Thursday, June 18, 2020

SEAWALL'S NAVAL RADIO STATION

I had lived for a few years in Bass Harbor, Maine, just down the road from Seawall, Maine, yet had no idea that at one time a United States Naval radio station was located in the tiny village of Seawall.  The Legal information Institute had the following information on the Naval Radio Station;
"The Secretary of the Navy is authorized to transfer to the control and jurisdiction of the Secretary of the Interior as an addition to the Acadia National Park all that tract of land containing two hundred and twenty-three acres, more or less, with improvements thereon, comprising the former naval radio station at Seawall, town of Southwest Harbor, Hancock County, Maine, said tract being no longer needed for naval purposes.).
(May 23, 1930, ch. 315, 46 Stat. 377.)
So I was aware at one time Seawall had a bowling alley, but this Naval Radio Station came as a complete surprise.  The following appeared in the local paper;

MAY ADD SEAWALL TRACT TO PARK
Bar Harbor Times
April 24,  1929

Bill Introduced By Senator Hale Would transfer Radio Station Property To Acadia National Park.

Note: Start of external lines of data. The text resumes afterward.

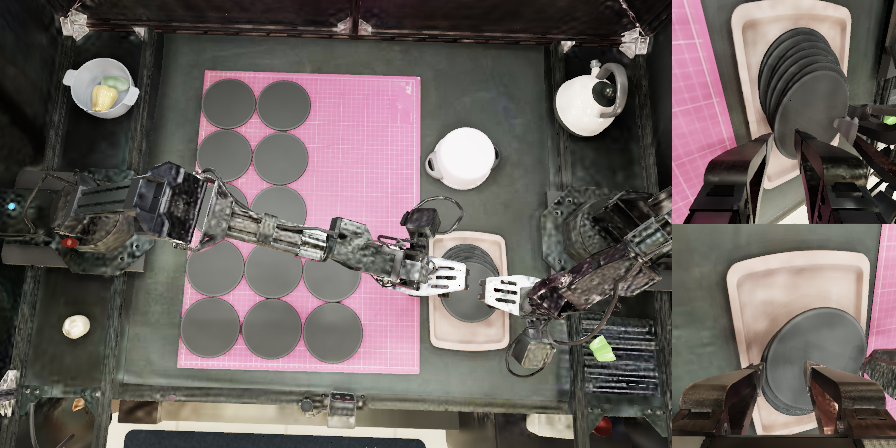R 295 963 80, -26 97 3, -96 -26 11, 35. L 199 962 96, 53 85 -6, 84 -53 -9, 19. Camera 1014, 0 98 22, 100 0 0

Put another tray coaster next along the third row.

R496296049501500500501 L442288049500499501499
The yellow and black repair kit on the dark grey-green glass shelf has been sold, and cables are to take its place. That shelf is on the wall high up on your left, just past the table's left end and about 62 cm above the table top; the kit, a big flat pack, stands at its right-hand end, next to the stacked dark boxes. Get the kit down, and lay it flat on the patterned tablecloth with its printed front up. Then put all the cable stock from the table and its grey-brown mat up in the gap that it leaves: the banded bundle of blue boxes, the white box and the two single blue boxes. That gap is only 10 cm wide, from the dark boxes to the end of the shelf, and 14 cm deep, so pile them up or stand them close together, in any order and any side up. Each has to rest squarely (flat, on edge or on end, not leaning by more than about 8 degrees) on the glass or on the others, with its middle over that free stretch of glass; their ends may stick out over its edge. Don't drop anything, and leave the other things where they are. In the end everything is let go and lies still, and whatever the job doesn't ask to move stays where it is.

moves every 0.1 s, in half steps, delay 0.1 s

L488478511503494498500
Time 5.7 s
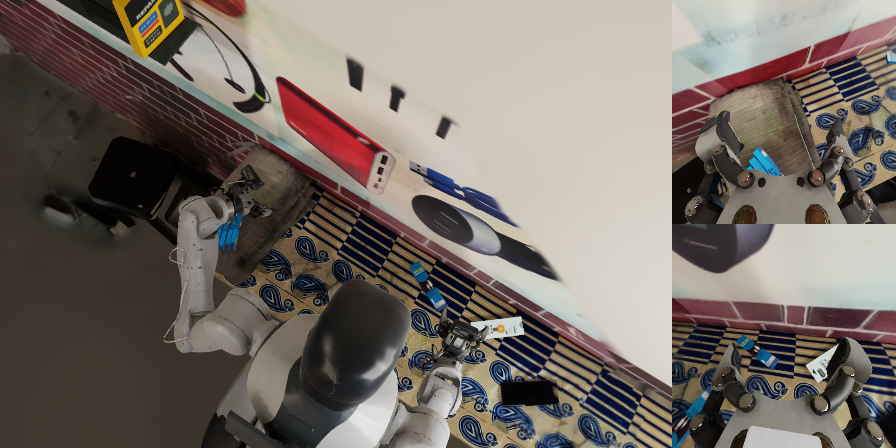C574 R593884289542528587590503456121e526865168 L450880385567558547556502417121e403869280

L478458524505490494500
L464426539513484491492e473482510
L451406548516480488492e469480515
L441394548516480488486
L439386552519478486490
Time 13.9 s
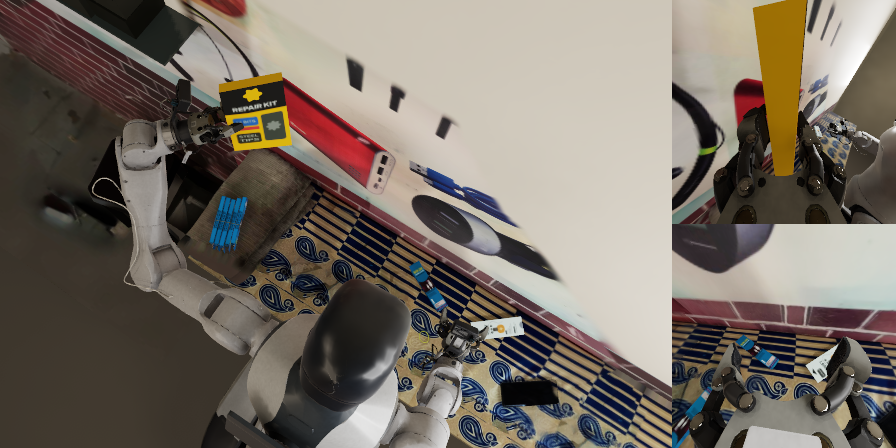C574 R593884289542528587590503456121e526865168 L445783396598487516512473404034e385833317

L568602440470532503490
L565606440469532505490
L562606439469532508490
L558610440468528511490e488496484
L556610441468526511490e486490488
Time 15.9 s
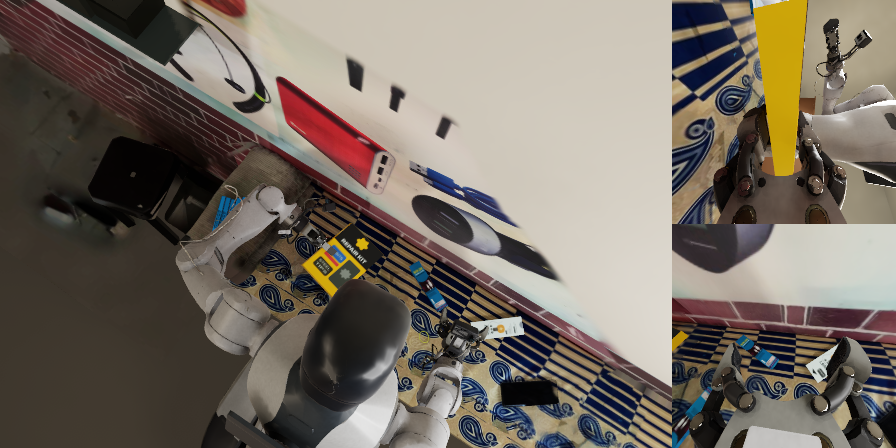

Acadia National Park will add to the territory the 233 acre section of land known as the Seawall Radio Station, near Manset, beyond Southwest Harbor, if the bill introduced by Senator Frederick Hale of Maine at the special session of Congress passes.  The bill provides for the transferring, as an addition to the park, that tract of land from the Navy Department to the Interior Department, the tract being no longer needed for naval purposes.
The Seawall Radio Station on Mount Desert Island was established during the World war to supplement, as a sending station the United States Naval Radio Station at Otter Creek, founded by the late Lieut. Allessandro Fabbri, of New York and Bar Harbor.  The Government, at the time of the founding of the supplementary or sub station, wished for the time to devote the main station to reception only.
The Seawall Station lies at the Southwestern extremity of the island as the Otter Creek Station, which the Government retains and operates, does at the southeastern, ten miles away.
To establish it the government purchased an abandoned farm in a remote and uninhabited section of the island, bordering the shore, but harbor less.  There are on it two metal towers for sending, connected with it wires in a cable running under the ocean, and there are also a house and a garage.
Meadows, the haunt of wild duck in fall, and cut over woodlands lie back of the tract, and as a shore-bird refuge the place is admirable.  For National Park purposes the lands of the station are desirable for picnic  grounds and desirable especially for motor camping, with opportunity for bathing and with the old fishing port of Bass Harbor two miles away providing boating facilitates and access to the island sheltered waterways extending to Penobscot Bay.  The contact with the sea, the beauty of the spot, the old sloping grassy pasture lands, and the fact that the tract is remote from residential districts make it an admirable tract for inclusion in the park.